Suppose I disagree with you — say, on whether I have the right to bear arms. I favor, you oppose. (We’re just supposing here.)

In the heat of online argument, I call you a scoundrel or other unkind things. I am intemperate but avoid libel or threats. Should I be jailed? (Remember, we’re just supposing here. Don’t call the constables!) 

You and I would say “No.” But we can’t take our freedom of intemperate speech for granted, or our freedom of any speech at all that ruffles the feathers of rulers like those currently ruling the roost in Virginia.

Our forefathers understood the danger of abusing power to squelch dissent. Hence the First Amendment’s sweeping protection of even obnoxious peaceful speech.

Yet right after launching a massive assault on our Second Amendment rights, Virginia legislators are now launching a massive assault on our First Amendment rights. House Bill 1627 would make a Class 1 felony of “Harassment by computer”: “threats and harassment,” “indecent language,” “any suggestion of an obscene nature” when directed against the governor or other Virginia potentates in state government. Possible penalties include jail time.

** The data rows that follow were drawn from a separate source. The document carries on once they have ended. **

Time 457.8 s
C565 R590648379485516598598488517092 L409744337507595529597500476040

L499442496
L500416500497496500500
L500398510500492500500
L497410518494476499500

Who will decide when rhetoric is mean and vulgar, blunt and honest, or some jumble of all the above? Or when the bill’s ambiguous catchall provisions, if enacted, are being violated? 

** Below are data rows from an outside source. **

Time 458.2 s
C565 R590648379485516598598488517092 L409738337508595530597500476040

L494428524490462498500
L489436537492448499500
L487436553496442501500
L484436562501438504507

Why, the only* people it’s meant to protect: those in government … who don’t like it when the people get angry and loud. 

This legislation does not defend you and me. The opposite of the First Amendment, it’s designed to keep us plebs — the riffraff — silent.

This is Common Sense. I’m Paul Jacob.


* The special protection pointedly covers only “the following officials or employees of the Commonwealth: the Governor, Governor-​elect, Lieutenant Governor, Lieutenant Governor-​elect, Attorney General, or Attorney General-​elect, a member or employee of the General Assembly, a justice of the Supreme Court of Virginia, or a judge of the Court of Appeals of Virginia.”